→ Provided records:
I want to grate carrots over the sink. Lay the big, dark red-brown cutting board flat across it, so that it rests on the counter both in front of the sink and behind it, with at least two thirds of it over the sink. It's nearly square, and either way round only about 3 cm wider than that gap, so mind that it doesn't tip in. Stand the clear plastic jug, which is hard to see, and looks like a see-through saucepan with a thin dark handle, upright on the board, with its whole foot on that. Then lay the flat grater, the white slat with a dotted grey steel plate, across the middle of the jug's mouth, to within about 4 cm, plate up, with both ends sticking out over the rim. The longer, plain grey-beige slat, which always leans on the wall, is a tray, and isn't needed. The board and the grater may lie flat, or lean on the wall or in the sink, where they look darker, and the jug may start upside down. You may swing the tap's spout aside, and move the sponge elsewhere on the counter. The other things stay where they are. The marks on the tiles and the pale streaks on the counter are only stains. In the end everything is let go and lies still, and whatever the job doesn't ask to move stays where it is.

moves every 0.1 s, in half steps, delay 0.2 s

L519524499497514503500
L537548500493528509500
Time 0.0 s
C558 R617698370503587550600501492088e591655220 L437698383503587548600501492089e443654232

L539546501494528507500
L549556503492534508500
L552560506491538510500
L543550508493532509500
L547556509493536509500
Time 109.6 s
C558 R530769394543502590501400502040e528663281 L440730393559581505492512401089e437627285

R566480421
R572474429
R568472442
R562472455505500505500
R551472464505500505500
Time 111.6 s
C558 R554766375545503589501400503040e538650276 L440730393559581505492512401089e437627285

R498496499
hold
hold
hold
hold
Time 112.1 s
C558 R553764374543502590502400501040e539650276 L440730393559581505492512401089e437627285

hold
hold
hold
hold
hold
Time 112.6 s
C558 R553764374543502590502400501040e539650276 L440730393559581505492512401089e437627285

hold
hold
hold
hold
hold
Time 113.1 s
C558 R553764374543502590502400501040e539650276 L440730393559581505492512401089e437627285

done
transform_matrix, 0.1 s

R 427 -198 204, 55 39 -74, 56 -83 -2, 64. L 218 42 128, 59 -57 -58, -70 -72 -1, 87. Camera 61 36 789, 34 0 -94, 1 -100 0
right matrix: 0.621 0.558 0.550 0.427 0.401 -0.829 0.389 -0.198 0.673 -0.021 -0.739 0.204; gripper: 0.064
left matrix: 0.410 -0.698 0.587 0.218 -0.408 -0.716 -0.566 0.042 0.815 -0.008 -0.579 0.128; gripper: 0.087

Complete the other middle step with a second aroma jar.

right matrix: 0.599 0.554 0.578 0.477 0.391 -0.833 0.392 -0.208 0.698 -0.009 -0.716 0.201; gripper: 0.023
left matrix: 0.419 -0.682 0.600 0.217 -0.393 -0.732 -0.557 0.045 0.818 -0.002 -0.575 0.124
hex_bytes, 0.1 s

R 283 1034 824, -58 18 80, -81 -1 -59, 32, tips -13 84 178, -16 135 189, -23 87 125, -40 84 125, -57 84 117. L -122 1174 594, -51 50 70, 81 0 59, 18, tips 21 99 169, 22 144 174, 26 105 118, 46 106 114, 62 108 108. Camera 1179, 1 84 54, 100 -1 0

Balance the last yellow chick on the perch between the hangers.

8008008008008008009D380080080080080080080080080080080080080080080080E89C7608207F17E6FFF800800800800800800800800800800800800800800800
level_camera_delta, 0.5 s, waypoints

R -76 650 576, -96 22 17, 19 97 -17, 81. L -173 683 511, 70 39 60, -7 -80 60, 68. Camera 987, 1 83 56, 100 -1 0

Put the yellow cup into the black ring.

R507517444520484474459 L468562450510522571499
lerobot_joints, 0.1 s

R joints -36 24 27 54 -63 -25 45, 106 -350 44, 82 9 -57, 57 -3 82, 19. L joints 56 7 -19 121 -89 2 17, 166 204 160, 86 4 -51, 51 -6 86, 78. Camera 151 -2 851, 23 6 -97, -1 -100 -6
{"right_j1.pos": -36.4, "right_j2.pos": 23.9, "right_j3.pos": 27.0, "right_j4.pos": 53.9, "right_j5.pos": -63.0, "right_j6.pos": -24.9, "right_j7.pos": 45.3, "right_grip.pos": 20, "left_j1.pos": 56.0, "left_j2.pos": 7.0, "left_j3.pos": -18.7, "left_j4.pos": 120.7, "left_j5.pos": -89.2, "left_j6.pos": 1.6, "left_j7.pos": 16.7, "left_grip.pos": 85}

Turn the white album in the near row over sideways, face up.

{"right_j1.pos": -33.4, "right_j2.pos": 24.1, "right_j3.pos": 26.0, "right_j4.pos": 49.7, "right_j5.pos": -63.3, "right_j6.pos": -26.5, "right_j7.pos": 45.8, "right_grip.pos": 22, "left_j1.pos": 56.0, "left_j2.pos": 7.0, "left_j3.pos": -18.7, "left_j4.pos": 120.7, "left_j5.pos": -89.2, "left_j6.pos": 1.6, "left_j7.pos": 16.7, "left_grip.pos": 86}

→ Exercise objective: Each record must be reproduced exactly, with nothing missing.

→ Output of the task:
I want to grate carrots over the sink. Lay the big, dark red-brown cutting board flat across it, so that it rests on the counter both in front of the sink and behind it, with at least two thirds of it over the sink. It's nearly square, and either way round only about 3 cm wider than that gap, so mind that it doesn't tip in. Stand the clear plastic jug, which is hard to see, and looks like a see-through saucepan with a thin dark handle, upright on the board, with its whole foot on that. Then lay the flat grater, the white slat with a dotted grey steel plate, across the middle of the jug's mouth, to within about 4 cm, plate up, with both ends sticking out over the rim. The longer, plain grey-beige slat, which always leans on the wall, is a tray, and isn't needed. The board and the grater may lie flat, or lean on the wall or in the sink, where they look darker, and the jug may start upside down. You may swing the tap's spout aside, and move the sponge elsewhere on the counter. The other things stay where they are. The marks on the tiles and the pale streaks on the counter are only stains. In the end everything is let go and lies still, and whatever the job doesn't ask to move stays where it is.

moves every 0.1 s, in half steps, delay 0.2 s

L519524499497514503500
L537548500493528509500
Time 0.0 s
C558 R617698370503587550600501492088e591655220 L437698383503587548600501492089e443654232

L539546501494528507500
L549556503492534508500
L552560506491538510500
L543550508493532509500
L547556509493536509500
Time 109.6 s
C558 R530769394543502590501400502040e528663281 L440730393559581505492512401089e437627285

R566480421
R572474429
R568472442
R562472455505500505500
R551472464505500505500
Time 111.6 s
C558 R554766375545503589501400503040e538650276 L440730393559581505492512401089e437627285

R498496499
hold
hold
hold
hold
Time 112.1 s
C558 R553764374543502590502400501040e539650276 L440730393559581505492512401089e437627285

hold
hold
hold
hold
hold
Time 112.6 s
C558 R553764374543502590502400501040e539650276 L440730393559581505492512401089e437627285

hold
hold
hold
hold
hold
Time 113.1 s
C558 R553764374543502590502400501040e539650276 L440730393559581505492512401089e437627285

done
transform_matrix, 0.1 s

R 427 -198 204, 55 39 -74, 56 -83 -2, 64. L 218 42 128, 59 -57 -58, -70 -72 -1, 87. Camera 61 36 789, 34 0 -94, 1 -100 0
right matrix: 0.621 0.558 0.550 0.427 0.401 -0.829 0.389 -0.198 0.673 -0.021 -0.739 0.204; gripper: 0.064
left matrix: 0.410 -0.698 0.587 0.218 -0.408 -0.716 -0.566 0.042 0.815 -0.008 -0.579 0.128; gripper: 0.087

Complete the other middle step with a second aroma jar.

right matrix: 0.599 0.554 0.578 0.477 0.391 -0.833 0.392 -0.208 0.698 -0.009 -0.716 0.201; gripper: 0.023
left matrix: 0.419 -0.682 0.600 0.217 -0.393 -0.732 -0.557 0.045 0.818 -0.002 -0.575 0.124
hex_bytes, 0.1 s

R 283 1034 824, -58 18 80, -81 -1 -59, 32, tips -13 84 178, -16 135 189, -23 87 125, -40 84 125, -57 84 117. L -122 1174 594, -51 50 70, 81 0 59, 18, tips 21 99 169, 22 144 174, 26 105 118, 46 106 114, 62 108 108. Camera 1179, 1 84 54, 100 -1 0

Balance the last yellow chick on the perch between the hangers.

8008008008008008009D380080080080080080080080080080080080080080080080E89C7608207F17E6FFF800800800800800800800800800800800800800800800
level_camera_delta, 0.5 s, waypoints

R -76 650 576, -96 22 17, 19 97 -17, 81. L -173 683 511, 70 39 60, -7 -80 60, 68. Camera 987, 1 83 56, 100 -1 0

Put the yellow cup into the black ring.

R507517444520484474459 L468562450510522571499
lerobot_joints, 0.1 s

R joints -36 24 27 54 -63 -25 45, 106 -350 44, 82 9 -57, 57 -3 82, 19. L joints 56 7 -19 121 -89 2 17, 166 204 160, 86 4 -51, 51 -6 86, 78. Camera 151 -2 851, 23 6 -97, -1 -100 -6
{"right_j1.pos": -36.4, "right_j2.pos": 23.9, "right_j3.pos": 27.0, "right_j4.pos": 53.9, "right_j5.pos": -63.0, "right_j6.pos": -24.9, "right_j7.pos": 45.3, "right_grip.pos": 20, "left_j1.pos": 56.0, "left_j2.pos": 7.0, "left_j3.pos": -18.7, "left_j4.pos": 120.7, "left_j5.pos": -89.2, "left_j6.pos": 1.6, "left_j7.pos": 16.7, "left_grip.pos": 85}

Turn the white album in the near row over sideways, face up.

{"right_j1.pos": -33.4, "right_j2.pos": 24.1, "right_j3.pos": 26.0, "right_j4.pos": 49.7, "right_j5.pos": -63.3, "right_j6.pos": -26.5, "right_j7.pos": 45.8, "right_grip.pos": 22, "left_j1.pos": 56.0, "left_j2.pos": 7.0, "left_j3.pos": -18.7, "left_j4.pos": 120.7, "left_j5.pos": -89.2, "left_j6.pos": 1.6, "left_j7.pos": 16.7, "left_grip.pos": 86}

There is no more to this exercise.